Thread overview
generate with state
Nov 02, 2015
Freddy
Nov 03, 2015
Ali Çehreli
Nov 03, 2015
Freddy
Nov 03, 2015
Ali Çehreli
November 02, 2015
Is there a version of http://dlang.org/phobos/std_range.html#.generate with state.
November 03, 2015
On 11/02/2015 03:56 PM, Freddy wrote:
> Is there a version of http://dlang.org/phobos/std_range.html#.generate
> with state.

generate() already allows "callables", which can be a delegate:

import std.stdio;
import std.range;

struct S {
    int i;

    int fun() {
        return i++;
    }
}

void main() {
    auto s = S(42);
    writefln("%(%s %)", generate(&s.fun).take(5));
}

Prints

42 43 44 45 46

Shorter but more cryptic:

  ... generate(&S(42).fun).take(5)

If the generation process is naturally recursive like traversing a tree, then you may want to consider std.concurrency.Generator (which does not involve multiple threads at all):

  http://dlang.org/phobos/std_concurrency.html#.Generator

Here is an example:


http://ddili.org/ders/d.en/fibers.html#ix_fibers.Generator,%20std.concurrency

import std.stdio;
import std.range;
import std.concurrency;

/* This alias is used for resolving the name conflict with
 * std.range.Generator. */
alias FiberRange = std.concurrency.Generator;

void fibonacciSeries() {
    int current = 0;
    int next = 1;

    while (true) {
        yield(current);

        const nextNext = current + next;
        current = next;
        next = nextNext;
    }
}

void main() {
    auto series = new FiberRange!int(&fibonacciSeries);
    writefln("%(%s %)", series.take(10));
}

Ali

November 03, 2015
On Tuesday, 3 November 2015 at 00:08:54 UTC, Ali Çehreli wrote:
> generate() already allows "callables", which can be a delegate:
>
> import std.stdio;
> import std.range;
>
> struct S {
>     int i;
>
>     int fun() {
>         return i++;
>     }
> }
>
> void main() {
>     auto s = S(42);
>     writefln("%(%s %)", generate(&s.fun).take(5));
> }
>
> Prints
>
> 42 43 44 45 46

Will that allocate gc memory? Is there any why I pass state as a tuple and have my generator modify state as It's called?

November 03, 2015
On 11/02/2015 04:51 PM, Freddy wrote:
> On Tuesday, 3 November 2015 at 00:08:54 UTC, Ali Çehreli wrote:
>> generate() already allows "callables", which can be a delegate:
>>
>> import std.stdio;
>> import std.range;
>>
>> struct S {
>>     int i;
>>
>>     int fun() {
>>         return i++;
>>     }
>> }
>>
>> void main() {
>>     auto s = S(42);
>>     writefln("%(%s %)", generate(&s.fun).take(5));
>> }
>>
>> Prints
>>
>> 42 43 44 45 46
>
> Will that allocate gc memory?

Not the way I wrote it. You can test it by putting @nogc to the function that uses that code. (The only GC code up there is writefln).

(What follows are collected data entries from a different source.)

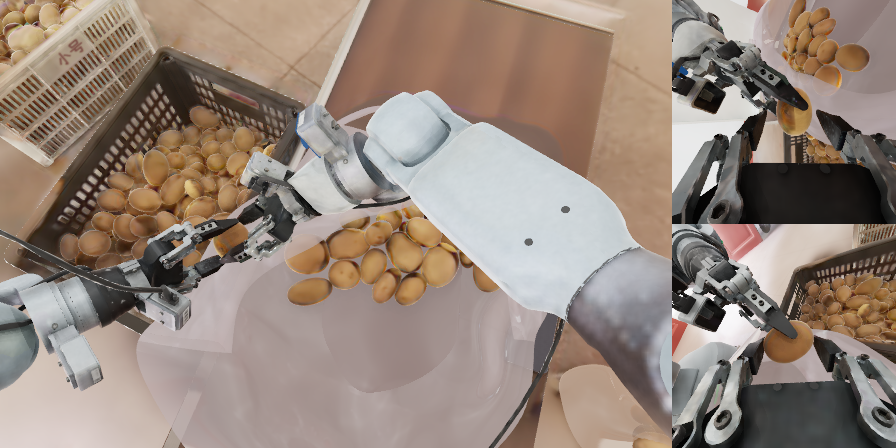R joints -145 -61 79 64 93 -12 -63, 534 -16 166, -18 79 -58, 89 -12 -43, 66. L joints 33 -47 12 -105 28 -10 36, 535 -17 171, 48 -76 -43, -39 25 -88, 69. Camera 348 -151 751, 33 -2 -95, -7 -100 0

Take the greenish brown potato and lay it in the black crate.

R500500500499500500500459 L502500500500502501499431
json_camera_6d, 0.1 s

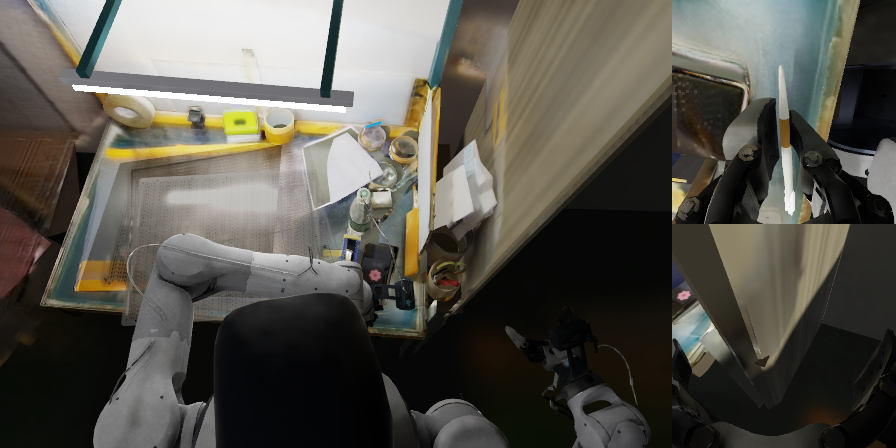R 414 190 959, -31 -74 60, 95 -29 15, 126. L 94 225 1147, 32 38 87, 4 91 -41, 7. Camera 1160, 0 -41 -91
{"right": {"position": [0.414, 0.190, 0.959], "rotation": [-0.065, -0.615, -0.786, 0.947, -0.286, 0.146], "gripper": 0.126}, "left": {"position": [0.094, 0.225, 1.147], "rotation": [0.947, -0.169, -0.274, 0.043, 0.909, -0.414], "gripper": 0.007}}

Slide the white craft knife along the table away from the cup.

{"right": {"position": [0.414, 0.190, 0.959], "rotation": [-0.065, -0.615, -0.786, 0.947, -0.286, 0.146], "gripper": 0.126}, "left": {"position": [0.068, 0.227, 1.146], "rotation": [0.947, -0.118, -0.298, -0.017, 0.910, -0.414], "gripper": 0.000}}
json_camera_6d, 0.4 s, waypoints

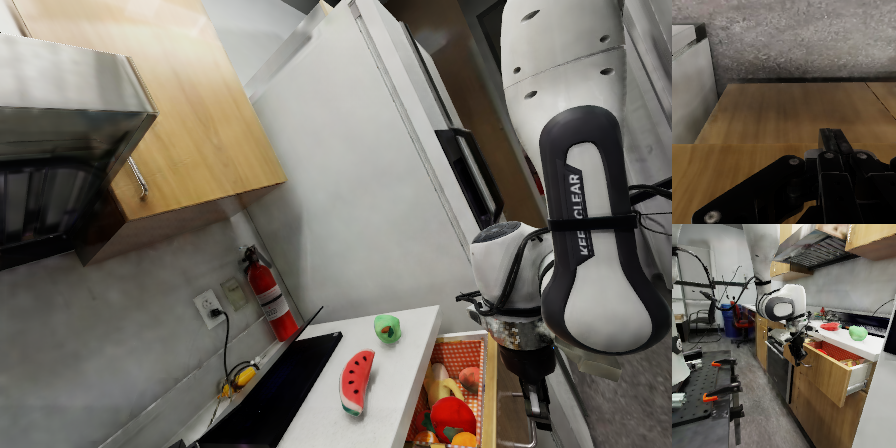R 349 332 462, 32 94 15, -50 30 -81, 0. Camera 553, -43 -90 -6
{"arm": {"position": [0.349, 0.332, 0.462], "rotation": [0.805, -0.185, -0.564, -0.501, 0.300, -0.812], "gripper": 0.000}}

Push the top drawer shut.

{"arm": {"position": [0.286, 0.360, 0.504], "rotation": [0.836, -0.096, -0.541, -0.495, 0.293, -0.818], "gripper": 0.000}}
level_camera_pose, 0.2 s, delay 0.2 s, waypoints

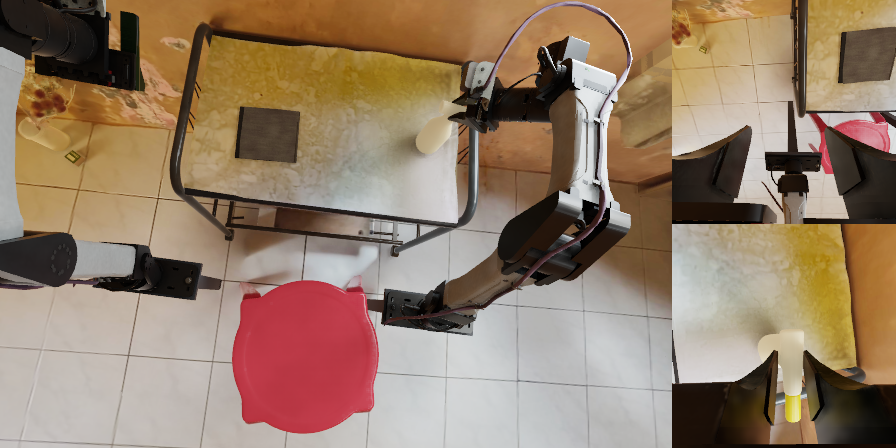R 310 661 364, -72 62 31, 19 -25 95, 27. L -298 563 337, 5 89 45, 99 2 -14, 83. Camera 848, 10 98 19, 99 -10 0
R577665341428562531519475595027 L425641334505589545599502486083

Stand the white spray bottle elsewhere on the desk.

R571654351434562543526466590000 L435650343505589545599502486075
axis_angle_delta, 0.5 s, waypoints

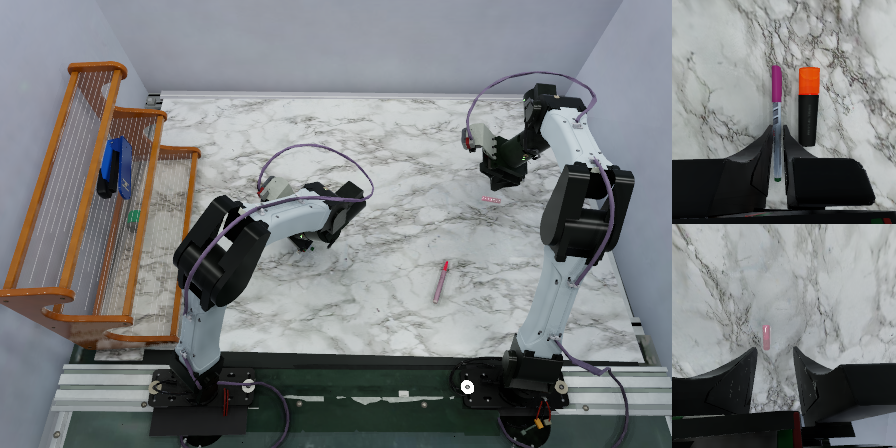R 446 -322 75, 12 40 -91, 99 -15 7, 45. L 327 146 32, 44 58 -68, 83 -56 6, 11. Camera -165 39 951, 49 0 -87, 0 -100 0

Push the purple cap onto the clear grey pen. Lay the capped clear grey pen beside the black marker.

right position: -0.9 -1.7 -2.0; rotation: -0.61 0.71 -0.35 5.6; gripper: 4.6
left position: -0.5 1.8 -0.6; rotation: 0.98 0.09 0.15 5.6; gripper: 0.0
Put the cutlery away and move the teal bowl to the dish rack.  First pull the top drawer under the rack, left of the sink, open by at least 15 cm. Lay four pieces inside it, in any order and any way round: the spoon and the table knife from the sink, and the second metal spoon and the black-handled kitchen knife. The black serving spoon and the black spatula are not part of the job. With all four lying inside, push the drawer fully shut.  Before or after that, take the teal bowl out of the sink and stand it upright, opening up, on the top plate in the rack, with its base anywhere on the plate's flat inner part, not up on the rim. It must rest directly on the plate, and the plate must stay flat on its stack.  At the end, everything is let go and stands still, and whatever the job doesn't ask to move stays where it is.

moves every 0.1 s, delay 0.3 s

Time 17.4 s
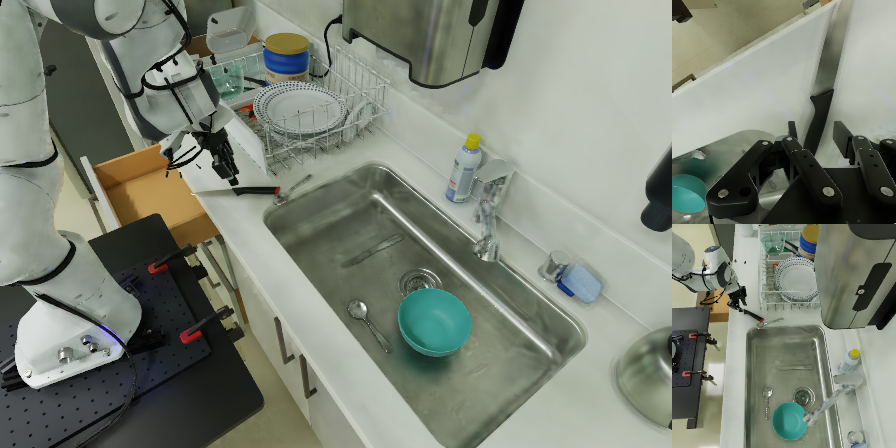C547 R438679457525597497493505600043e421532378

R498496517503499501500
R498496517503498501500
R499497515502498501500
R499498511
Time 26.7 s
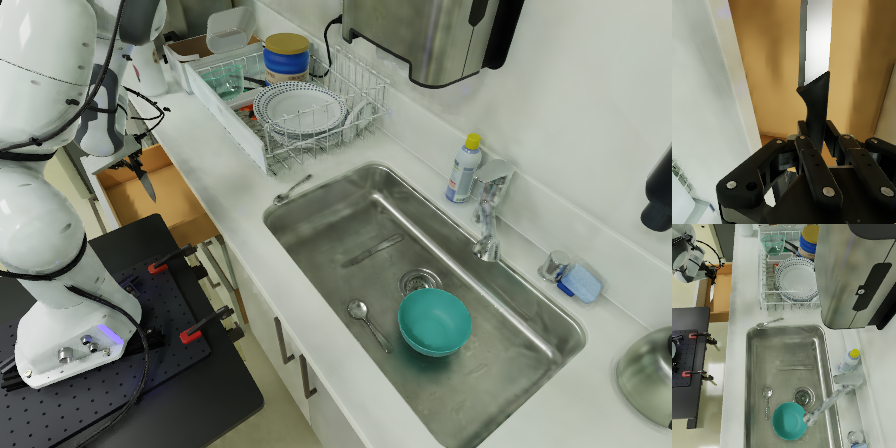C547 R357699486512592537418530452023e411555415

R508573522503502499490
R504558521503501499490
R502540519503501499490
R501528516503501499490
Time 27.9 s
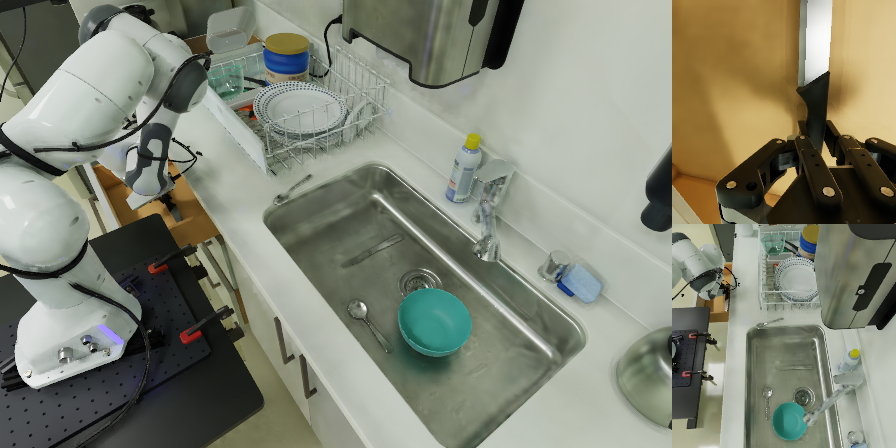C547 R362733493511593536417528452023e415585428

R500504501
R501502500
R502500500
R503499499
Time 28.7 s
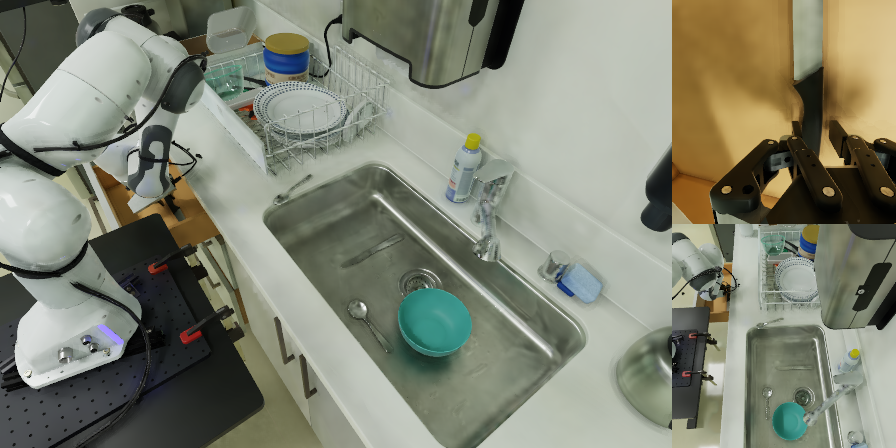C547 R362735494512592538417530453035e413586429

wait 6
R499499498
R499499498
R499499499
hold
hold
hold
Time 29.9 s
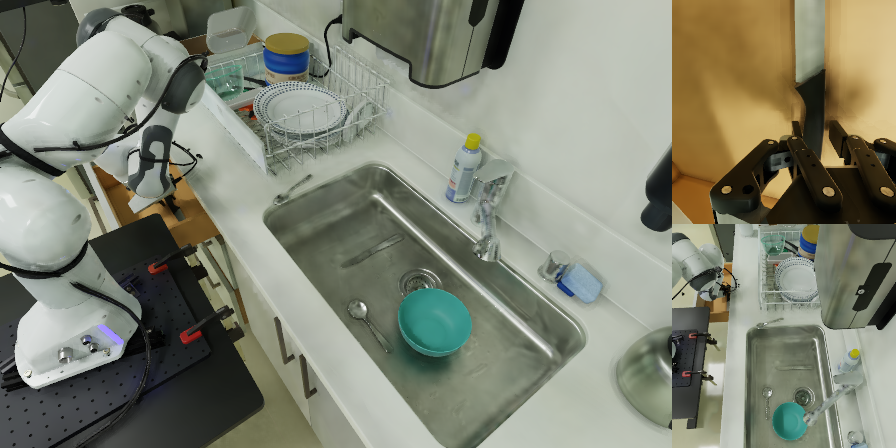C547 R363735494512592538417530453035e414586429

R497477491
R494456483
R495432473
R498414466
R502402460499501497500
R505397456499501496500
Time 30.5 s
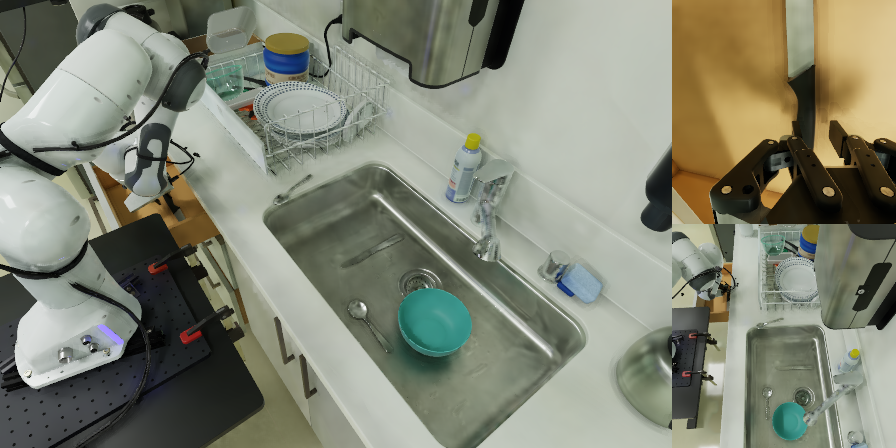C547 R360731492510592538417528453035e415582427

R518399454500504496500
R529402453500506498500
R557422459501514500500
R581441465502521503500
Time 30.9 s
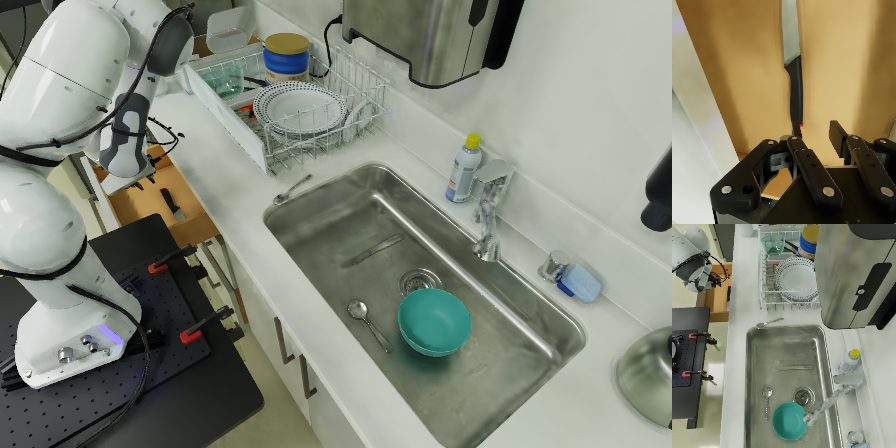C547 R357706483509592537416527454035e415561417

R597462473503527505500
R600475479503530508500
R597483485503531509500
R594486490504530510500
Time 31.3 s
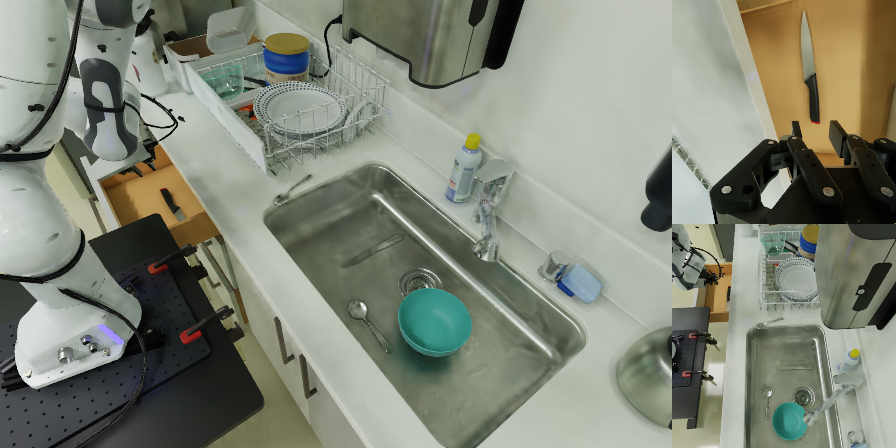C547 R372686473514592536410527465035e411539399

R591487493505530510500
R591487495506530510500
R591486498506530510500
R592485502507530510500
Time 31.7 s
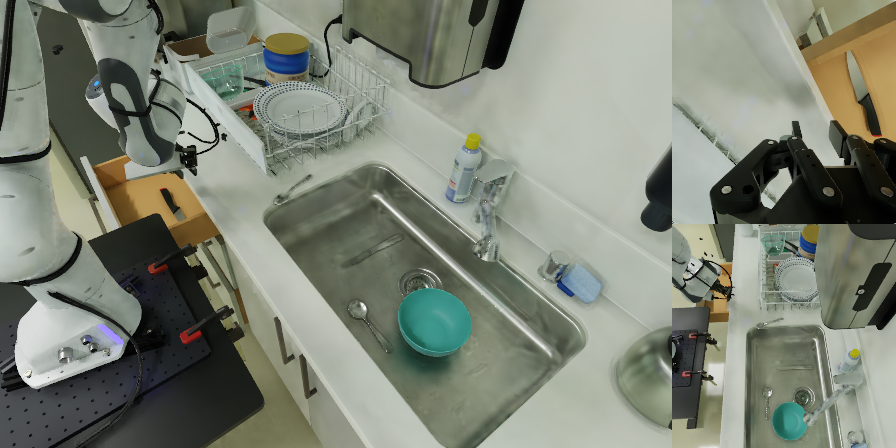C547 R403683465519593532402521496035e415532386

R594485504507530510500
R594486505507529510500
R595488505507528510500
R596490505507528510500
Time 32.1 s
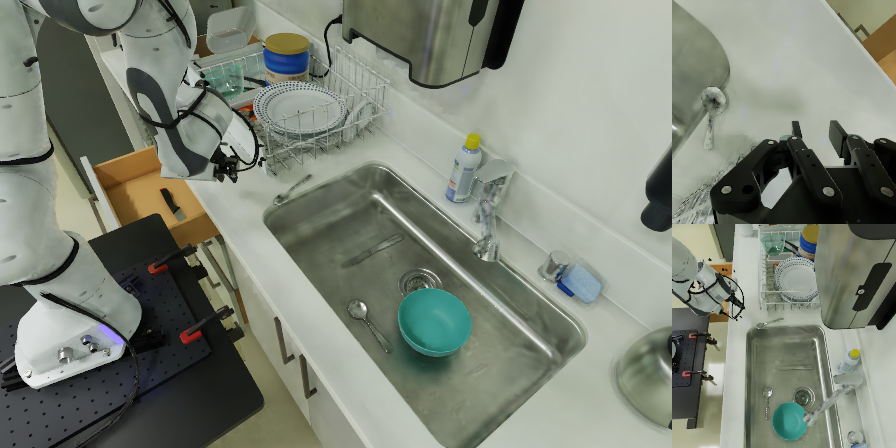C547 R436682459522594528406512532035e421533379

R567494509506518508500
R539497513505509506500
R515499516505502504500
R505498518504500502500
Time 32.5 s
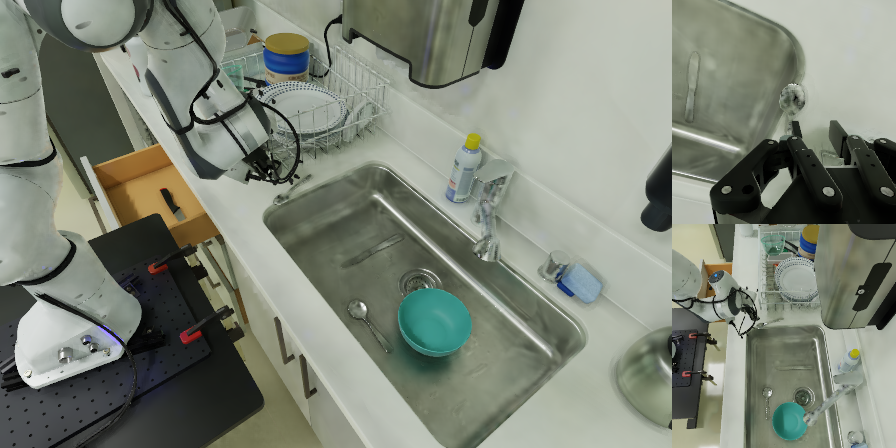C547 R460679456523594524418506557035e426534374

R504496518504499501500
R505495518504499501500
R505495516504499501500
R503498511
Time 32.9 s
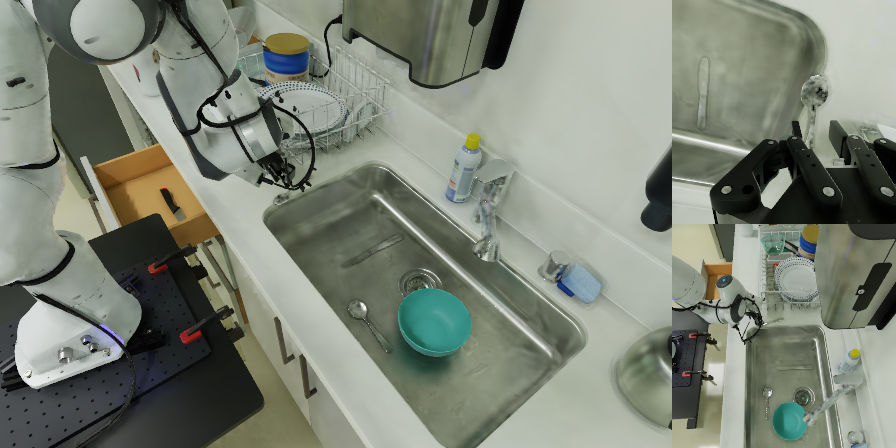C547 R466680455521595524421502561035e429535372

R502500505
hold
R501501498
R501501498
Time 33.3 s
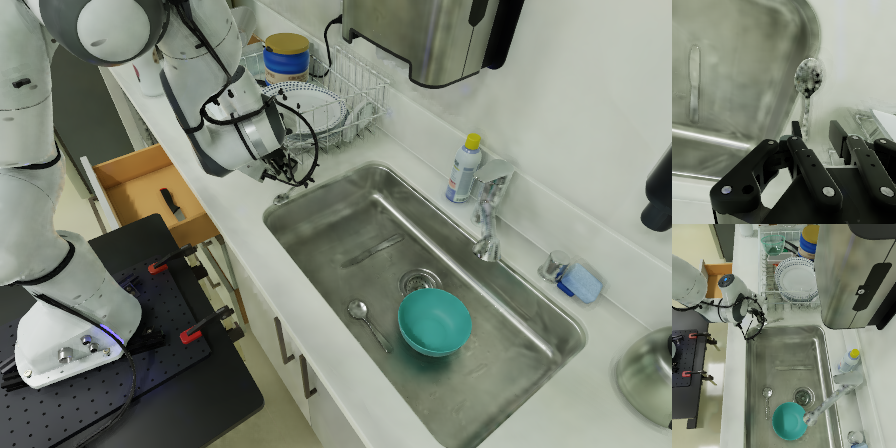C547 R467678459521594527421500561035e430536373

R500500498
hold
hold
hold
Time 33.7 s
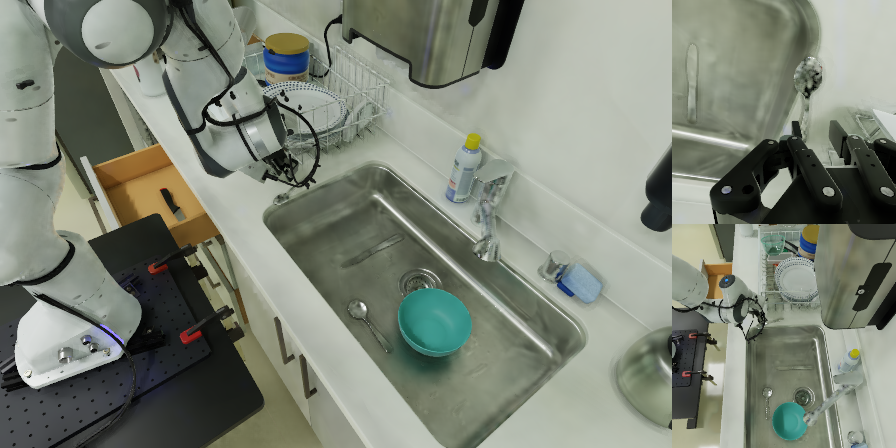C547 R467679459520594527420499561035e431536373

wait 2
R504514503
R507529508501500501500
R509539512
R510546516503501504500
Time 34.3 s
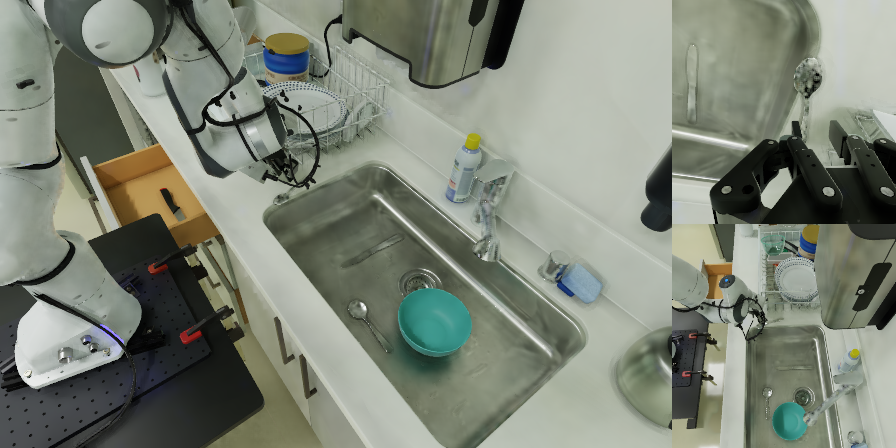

> Is there any why I pass state as a tuple and have my generator modify state
> as It's called?

Yes but you must ensure that the object will live long enough. A closure is simple but it uses GC. The following code passes a temporary object and makeMyRange() closes over that variable:

import std.stdio;
import std.range;

struct S {
    int i;

    int fun() {
        return i++;
    }
}

auto makeMyRange(S s) {
    return generate(() => s.fun()).take(5);    // <-- closure
}

void main() {
    writefln("%(%s %)", makeMyRange(S(42)));
}

Alternatively, as long as it will live long enough, you can make a local object like 's' in my original code.